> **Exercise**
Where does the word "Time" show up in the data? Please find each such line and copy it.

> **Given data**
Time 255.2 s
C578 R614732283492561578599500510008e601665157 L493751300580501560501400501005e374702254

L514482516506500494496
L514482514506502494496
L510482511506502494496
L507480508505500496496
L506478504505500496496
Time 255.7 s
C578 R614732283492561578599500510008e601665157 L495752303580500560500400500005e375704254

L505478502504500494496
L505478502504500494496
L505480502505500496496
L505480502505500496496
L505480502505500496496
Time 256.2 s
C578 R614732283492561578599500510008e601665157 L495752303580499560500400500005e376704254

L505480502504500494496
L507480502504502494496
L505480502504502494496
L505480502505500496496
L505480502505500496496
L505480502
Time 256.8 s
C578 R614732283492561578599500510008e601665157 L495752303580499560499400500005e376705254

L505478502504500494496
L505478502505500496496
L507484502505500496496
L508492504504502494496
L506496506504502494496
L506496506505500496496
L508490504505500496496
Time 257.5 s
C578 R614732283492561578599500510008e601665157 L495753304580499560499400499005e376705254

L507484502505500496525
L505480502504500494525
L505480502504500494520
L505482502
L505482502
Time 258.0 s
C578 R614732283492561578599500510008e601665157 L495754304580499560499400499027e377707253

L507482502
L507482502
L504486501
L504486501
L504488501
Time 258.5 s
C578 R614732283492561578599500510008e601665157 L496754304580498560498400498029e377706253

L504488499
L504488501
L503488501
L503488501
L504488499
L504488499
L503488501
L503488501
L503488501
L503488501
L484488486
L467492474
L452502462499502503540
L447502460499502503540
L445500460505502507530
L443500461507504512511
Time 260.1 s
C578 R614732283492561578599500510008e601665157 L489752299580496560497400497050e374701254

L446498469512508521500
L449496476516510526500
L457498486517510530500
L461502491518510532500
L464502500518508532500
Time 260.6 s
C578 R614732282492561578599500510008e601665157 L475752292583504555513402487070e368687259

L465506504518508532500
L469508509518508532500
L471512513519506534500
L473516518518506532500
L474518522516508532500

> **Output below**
Time 255.2 s
Time 255.7 s
Time 256.2 s
Time 256.8 s
Time 257.5 s
Time 258.0 s
Time 258.5 s
Time 260.1 s
Time 260.6 s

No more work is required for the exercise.